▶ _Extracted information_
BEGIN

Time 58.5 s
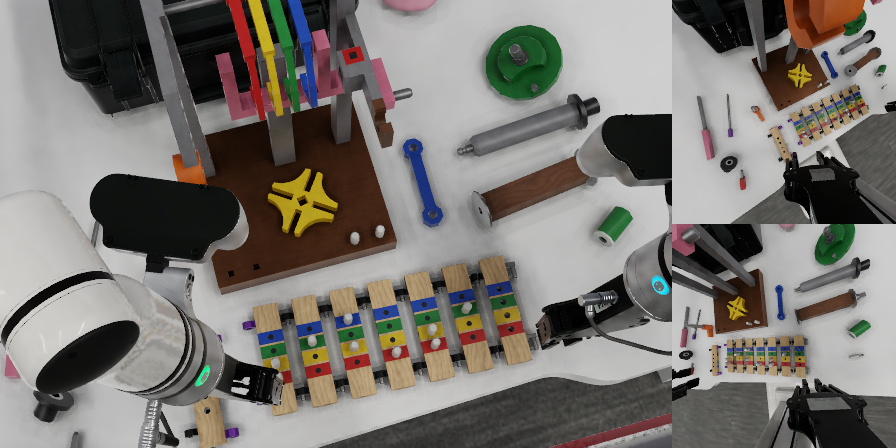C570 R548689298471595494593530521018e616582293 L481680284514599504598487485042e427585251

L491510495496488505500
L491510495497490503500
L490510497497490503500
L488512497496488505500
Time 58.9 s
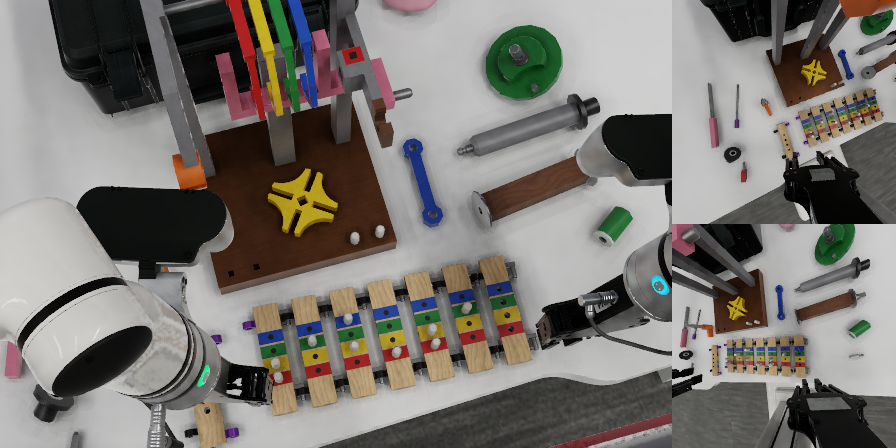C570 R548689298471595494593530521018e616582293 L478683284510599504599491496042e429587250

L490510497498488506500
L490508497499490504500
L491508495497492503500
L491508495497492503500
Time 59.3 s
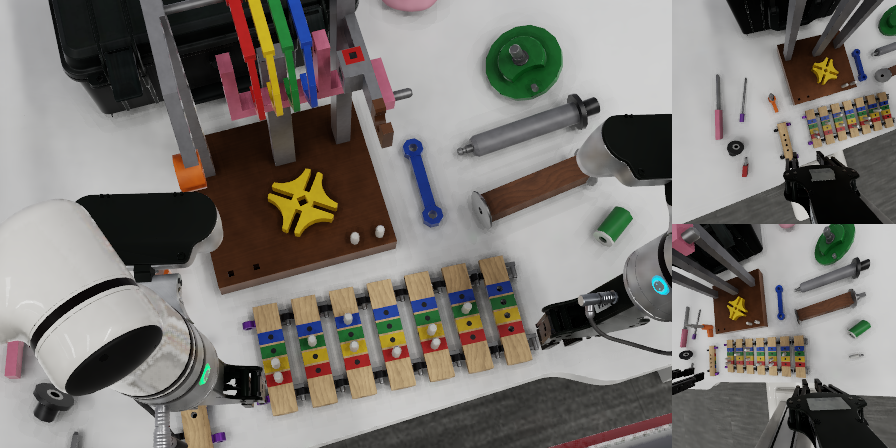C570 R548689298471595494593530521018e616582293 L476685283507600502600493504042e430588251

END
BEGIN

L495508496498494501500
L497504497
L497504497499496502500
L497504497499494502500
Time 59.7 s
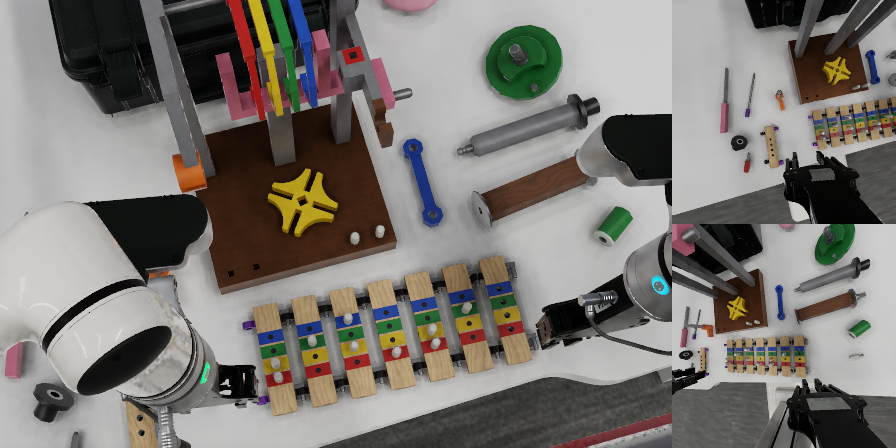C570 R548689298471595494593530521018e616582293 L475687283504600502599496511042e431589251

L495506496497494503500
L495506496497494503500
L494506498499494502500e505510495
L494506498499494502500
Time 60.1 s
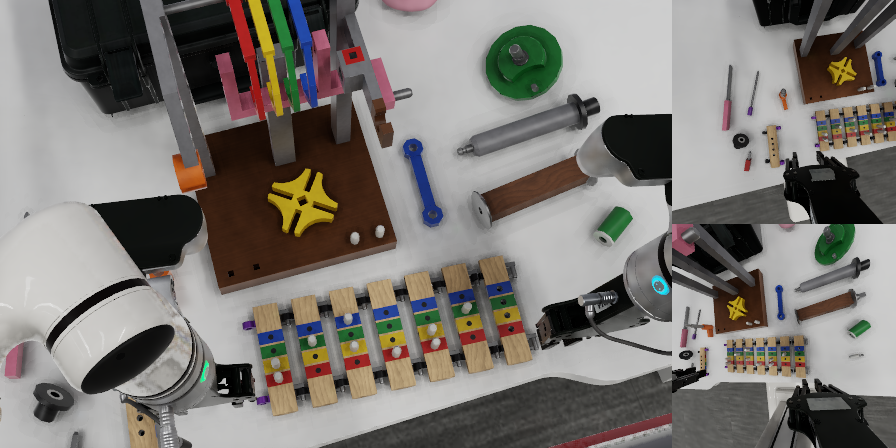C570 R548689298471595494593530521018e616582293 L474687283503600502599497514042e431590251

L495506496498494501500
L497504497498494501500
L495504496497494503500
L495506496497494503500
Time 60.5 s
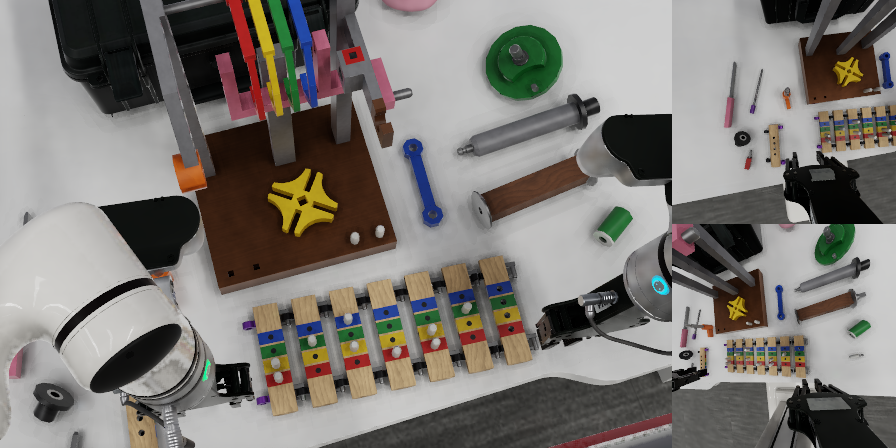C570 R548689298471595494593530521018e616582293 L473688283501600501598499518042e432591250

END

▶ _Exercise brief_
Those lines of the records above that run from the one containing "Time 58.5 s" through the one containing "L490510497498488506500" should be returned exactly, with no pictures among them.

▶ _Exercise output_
Time 58.5 s
C570 R548689298471595494593530521018e616582293 L481680284514599504598487485042e427585251

L491510495496488505500
L491510495497490503500
L490510497497490503500
L488512497496488505500
Time 58.9 s
C570 R548689298471595494593530521018e616582293 L478683284510599504599491496042e429587250

L490510497498488506500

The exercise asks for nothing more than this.